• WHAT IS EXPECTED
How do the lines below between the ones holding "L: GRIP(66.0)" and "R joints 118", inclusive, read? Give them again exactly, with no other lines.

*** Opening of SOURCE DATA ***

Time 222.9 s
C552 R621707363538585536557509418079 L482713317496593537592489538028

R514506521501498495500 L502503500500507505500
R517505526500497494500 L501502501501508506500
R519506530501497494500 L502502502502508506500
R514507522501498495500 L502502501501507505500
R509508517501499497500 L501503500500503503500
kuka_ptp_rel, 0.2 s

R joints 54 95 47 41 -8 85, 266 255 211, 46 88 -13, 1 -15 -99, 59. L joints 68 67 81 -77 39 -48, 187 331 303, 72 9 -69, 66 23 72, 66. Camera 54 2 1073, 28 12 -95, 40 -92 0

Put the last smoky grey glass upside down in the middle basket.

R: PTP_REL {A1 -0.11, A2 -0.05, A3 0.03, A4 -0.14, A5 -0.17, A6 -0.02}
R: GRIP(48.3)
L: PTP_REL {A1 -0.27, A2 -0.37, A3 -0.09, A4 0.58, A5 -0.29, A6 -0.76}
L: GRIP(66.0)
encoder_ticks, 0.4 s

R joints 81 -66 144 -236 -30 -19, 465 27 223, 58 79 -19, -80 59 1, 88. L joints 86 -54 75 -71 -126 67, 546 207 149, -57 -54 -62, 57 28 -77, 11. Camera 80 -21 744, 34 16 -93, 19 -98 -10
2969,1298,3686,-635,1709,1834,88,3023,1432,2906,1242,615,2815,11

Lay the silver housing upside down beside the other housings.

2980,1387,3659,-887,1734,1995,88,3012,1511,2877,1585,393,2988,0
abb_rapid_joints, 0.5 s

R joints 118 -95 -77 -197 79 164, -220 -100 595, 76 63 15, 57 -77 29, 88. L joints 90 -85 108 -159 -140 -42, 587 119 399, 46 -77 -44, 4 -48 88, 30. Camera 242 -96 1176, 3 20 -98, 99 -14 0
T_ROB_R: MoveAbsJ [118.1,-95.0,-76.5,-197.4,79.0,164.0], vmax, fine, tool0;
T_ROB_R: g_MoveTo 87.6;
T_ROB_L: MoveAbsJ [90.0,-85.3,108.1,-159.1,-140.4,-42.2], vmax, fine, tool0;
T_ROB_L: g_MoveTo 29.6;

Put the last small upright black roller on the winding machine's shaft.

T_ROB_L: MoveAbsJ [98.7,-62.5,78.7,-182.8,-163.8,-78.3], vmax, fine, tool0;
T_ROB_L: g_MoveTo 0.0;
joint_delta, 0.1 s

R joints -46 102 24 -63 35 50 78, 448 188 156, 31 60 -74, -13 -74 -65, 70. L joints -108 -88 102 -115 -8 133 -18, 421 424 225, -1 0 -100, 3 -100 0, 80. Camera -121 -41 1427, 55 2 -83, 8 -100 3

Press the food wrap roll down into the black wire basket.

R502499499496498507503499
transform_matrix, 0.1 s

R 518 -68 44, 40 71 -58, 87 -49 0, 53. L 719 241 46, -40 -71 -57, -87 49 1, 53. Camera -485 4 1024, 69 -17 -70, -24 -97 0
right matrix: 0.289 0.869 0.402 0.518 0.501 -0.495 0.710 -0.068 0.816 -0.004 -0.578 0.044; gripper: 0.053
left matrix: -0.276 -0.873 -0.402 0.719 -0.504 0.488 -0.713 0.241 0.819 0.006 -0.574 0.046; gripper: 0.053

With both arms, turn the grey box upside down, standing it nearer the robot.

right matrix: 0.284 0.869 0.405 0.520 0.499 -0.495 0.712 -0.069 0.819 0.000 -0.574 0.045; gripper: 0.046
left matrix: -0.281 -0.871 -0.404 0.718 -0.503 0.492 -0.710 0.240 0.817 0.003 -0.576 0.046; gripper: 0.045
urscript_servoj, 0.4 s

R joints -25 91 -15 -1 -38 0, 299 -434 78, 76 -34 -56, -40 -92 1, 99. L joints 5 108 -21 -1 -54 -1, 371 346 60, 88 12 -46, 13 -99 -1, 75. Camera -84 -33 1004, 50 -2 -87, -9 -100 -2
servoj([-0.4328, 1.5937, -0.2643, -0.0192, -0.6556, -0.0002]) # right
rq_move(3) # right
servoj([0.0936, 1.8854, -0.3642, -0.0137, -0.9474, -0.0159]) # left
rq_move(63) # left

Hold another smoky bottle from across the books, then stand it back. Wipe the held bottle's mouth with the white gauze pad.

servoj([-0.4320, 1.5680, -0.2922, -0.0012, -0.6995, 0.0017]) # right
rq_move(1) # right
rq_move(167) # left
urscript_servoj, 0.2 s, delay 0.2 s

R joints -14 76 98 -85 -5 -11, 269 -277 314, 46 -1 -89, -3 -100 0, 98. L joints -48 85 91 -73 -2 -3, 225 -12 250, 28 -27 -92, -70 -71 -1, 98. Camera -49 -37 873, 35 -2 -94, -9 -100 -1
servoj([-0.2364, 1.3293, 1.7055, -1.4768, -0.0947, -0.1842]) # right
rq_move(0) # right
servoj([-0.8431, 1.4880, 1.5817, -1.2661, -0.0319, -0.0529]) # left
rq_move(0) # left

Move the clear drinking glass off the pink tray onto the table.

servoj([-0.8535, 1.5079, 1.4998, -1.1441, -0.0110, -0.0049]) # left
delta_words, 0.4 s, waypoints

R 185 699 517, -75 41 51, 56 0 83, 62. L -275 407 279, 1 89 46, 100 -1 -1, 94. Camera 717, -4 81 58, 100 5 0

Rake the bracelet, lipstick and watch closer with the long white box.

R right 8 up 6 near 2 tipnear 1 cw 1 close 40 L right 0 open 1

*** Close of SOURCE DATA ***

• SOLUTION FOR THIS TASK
L: GRIP(66.0)
encoder_ticks, 0.4 s

R joints 81 -66 144 -236 -30 -19, 465 27 223, 58 79 -19, -80 59 1, 88. L joints 86 -54 75 -71 -126 67, 546 207 149, -57 -54 -62, 57 28 -77, 11. Camera 80 -21 744, 34 16 -93, 19 -98 -10
2969,1298,3686,-635,1709,1834,88,3023,1432,2906,1242,615,2815,11

Lay the silver housing upside down beside the other housings.

2980,1387,3659,-887,1734,1995,88,3012,1511,2877,1585,393,2988,0
abb_rapid_joints, 0.5 s

R joints 118 -95 -77 -197 79 164, -220 -100 595, 76 63 15, 57 -77 29, 88. L joints 90 -85 108 -159 -140 -42, 587 119 399, 46 -77 -44, 4 -48 88, 30. Camera 242 -96 1176, 3 20 -98, 99 -14 0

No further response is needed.